Pair Corralation between Ping An and Shanghai Construction
Assuming the 90 days trading horizon Ping An Insurance is expected to under-perform the Shanghai Construction. But the stock apears to be less risky and, when comparing its historical volatility, Ping An Insurance is 1.46 times less risky than Shanghai Construction. The stock trades about -0.15 of its potential returns per unit of risk. The Shanghai Construction Group is currently generating about 0.12 of returns per unit of risk over similar time horizon. If you would invest 241.00 in Shanghai Construction Group on August 30, 2024 and sell it today you would earn a total of 19.00 from holding Shanghai Construction Group or generate 7.88% return on investment over 90 days.

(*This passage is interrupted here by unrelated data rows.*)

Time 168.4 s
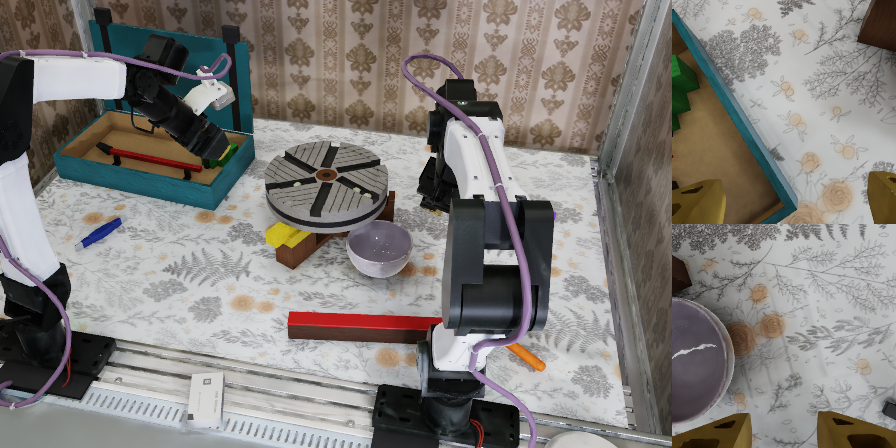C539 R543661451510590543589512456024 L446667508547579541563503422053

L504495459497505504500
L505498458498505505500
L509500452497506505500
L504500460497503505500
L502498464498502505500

Time Period | 3 Months [change] |
Direction | Moves Together |
Strength | Strong |
Accuracy | 100.0% |
Values | Daily Returns |
Ping An Insurance vs. Shanghai Construction Group
Performance |
Timeline |
Ping An Insurance |
Shanghai Construction |
Ping An and Shanghai Construction Volatility Contrast
Predicted Return Density |
Returns |
Pair Trading with Ping An and Shanghai Construction
The main advantage of trading using opposite Ping An and Shanghai Construction positions is that it hedges away some unsystematic risk. Because of two separate transactions, even if Ping An position performs unexpectedly, Shanghai Construction can make up some of the losses. Pair trading also minimizes risk from directional movements in the market. For example, if an entire industry or sector drops because of unexpected headlines, the short position in Shanghai Construction will offset losses from the drop in Shanghai Construction's long position.Ping An vs. Industrial and Commercial | Ping An vs. Agricultural Bank of | Ping An vs. China Construction Bank | Ping An vs. Bank of China |
Check out your portfolio center.Note that this page's information should be used as a complementary analysis to find the right mix of equity instruments to add to your existing portfolios or create a brand new portfolio. You can also try the Positions Ratings module to determine portfolio positions ratings based on digital equity recommendations. Macroaxis instant position ratings are based on combination of fundamental analysis and risk-adjusted market performance.